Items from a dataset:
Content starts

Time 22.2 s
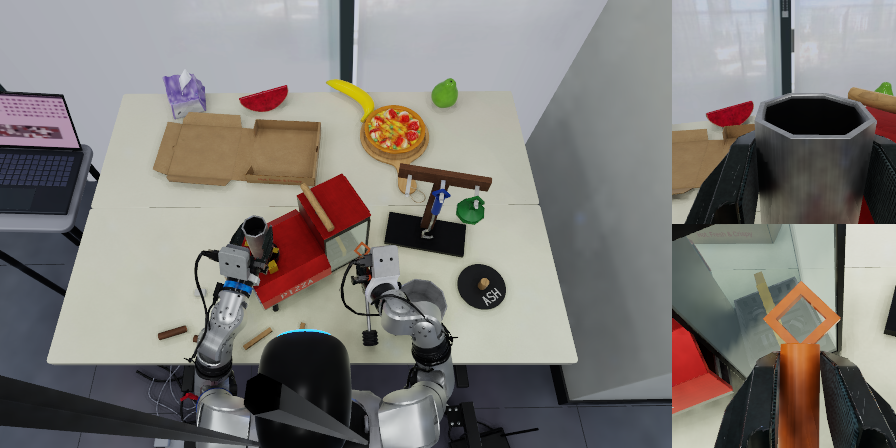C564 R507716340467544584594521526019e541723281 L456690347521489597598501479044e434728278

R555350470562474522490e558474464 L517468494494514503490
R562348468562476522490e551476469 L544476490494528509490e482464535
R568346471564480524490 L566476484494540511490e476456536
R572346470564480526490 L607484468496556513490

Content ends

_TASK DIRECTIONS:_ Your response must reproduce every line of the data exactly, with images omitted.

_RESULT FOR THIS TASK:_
Time 22.2 s
C564 R507716340467544584594521526019e541723281 L456690347521489597598501479044e434728278

R555350470562474522490e558474464 L517468494494514503490
R562348468562476522490e551476469 L544476490494528509490e482464535
R568346471564480524490 L566476484494540511490e476456536
R572346470564480526490 L607484468496556513490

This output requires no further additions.